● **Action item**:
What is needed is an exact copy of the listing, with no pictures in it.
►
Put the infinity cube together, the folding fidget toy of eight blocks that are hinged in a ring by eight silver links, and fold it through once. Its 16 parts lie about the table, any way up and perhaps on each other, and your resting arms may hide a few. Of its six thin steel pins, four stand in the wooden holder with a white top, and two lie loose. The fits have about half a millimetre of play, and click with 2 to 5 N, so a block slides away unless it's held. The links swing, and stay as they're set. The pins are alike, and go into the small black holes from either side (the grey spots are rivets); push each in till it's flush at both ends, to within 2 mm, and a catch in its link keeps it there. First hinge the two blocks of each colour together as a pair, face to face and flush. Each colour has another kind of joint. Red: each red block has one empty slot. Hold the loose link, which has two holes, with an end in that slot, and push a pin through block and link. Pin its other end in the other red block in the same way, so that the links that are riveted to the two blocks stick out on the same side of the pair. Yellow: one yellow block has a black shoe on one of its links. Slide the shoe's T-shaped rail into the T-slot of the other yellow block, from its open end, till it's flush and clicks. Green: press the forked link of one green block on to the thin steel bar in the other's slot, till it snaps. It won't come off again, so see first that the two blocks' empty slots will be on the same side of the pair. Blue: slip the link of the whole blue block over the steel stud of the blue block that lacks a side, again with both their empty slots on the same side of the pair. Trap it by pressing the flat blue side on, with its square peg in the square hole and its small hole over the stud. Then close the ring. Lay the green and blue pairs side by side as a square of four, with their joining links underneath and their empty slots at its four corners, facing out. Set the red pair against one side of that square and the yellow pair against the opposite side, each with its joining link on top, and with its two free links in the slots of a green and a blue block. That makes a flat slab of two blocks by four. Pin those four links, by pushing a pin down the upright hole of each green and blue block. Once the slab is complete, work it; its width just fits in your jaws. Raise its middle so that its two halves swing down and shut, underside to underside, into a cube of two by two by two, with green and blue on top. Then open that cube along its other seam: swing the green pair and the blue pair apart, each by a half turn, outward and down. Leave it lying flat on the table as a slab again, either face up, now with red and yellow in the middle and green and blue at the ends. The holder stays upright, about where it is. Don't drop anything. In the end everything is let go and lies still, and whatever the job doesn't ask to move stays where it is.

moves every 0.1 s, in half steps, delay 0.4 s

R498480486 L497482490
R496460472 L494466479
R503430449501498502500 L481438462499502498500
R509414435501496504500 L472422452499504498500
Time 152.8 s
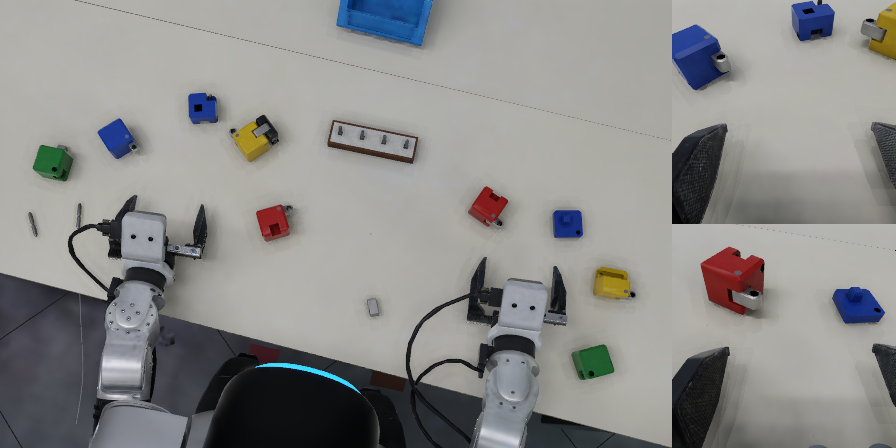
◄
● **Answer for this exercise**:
Put the infinity cube together, the folding fidget toy of eight blocks that are hinged in a ring by eight silver links, and fold it through once. Its 16 parts lie about the table, any way up and perhaps on each other, and your resting arms may hide a few. Of its six thin steel pins, four stand in the wooden holder with a white top, and two lie loose. The fits have about half a millimetre of play, and click with 2 to 5 N, so a block slides away unless it's held. The links swing, and stay as they're set. The pins are alike, and go into the small black holes from either side (the grey spots are rivets); push each in till it's flush at both ends, to within 2 mm, and a catch in its link keeps it there. First hinge the two blocks of each colour together as a pair, face to face and flush. Each colour has another kind of joint. Red: each red block has one empty slot. Hold the loose link, which has two holes, with an end in that slot, and push a pin through block and link. Pin its other end in the other red block in the same way, so that the links that are riveted to the two blocks stick out on the same side of the pair. Yellow: one yellow block has a black shoe on one of its links. Slide the shoe's T-shaped rail into the T-slot of the other yellow block, from its open end, till it's flush and clicks. Green: press the forked link of one green block on to the thin steel bar in the other's slot, till it snaps. It won't come off again, so see first that the two blocks' empty slots will be on the same side of the pair. Blue: slip the link of the whole blue block over the steel stud of the blue block that lacks a side, again with both their empty slots on the same side of the pair. Trap it by pressing the flat blue side on, with its square peg in the square hole and its small hole over the stud. Then close the ring. Lay the green and blue pairs side by side as a square of four, with their joining links underneath and their empty slots at its four corners, facing out. Set the red pair against one side of that square and the yellow pair against the opposite side, each with its joining link on top, and with its two free links in the slots of a green and a blue block. That makes a flat slab of two blocks by four. Pin those four links, by pushing a pin down the upright hole of each green and blue block. Once the slab is complete, work it; its width just fits in your jaws. Raise its middle so that its two halves swing down and shut, underside to underside, into a cube of two by two by two, with green and blue on top. Then open that cube along its other seam: swing the green pair and the blue pair apart, each by a half turn, outward and down. Leave it lying flat on the table as a slab again, either face up, now with red and yellow in the middle and green and blue at the ends. The holder stays upright, about where it is. Don't drop anything. In the end everything is let go and lies still, and whatever the job doesn't ask to move stays where it is.

moves every 0.1 s, in half steps, delay 0.4 s

R498480486 L497482490
R496460472 L494466479
R503430449501498502500 L481438462499502498500
R509414435501496504500 L472422452499504498500
Time 152.8 s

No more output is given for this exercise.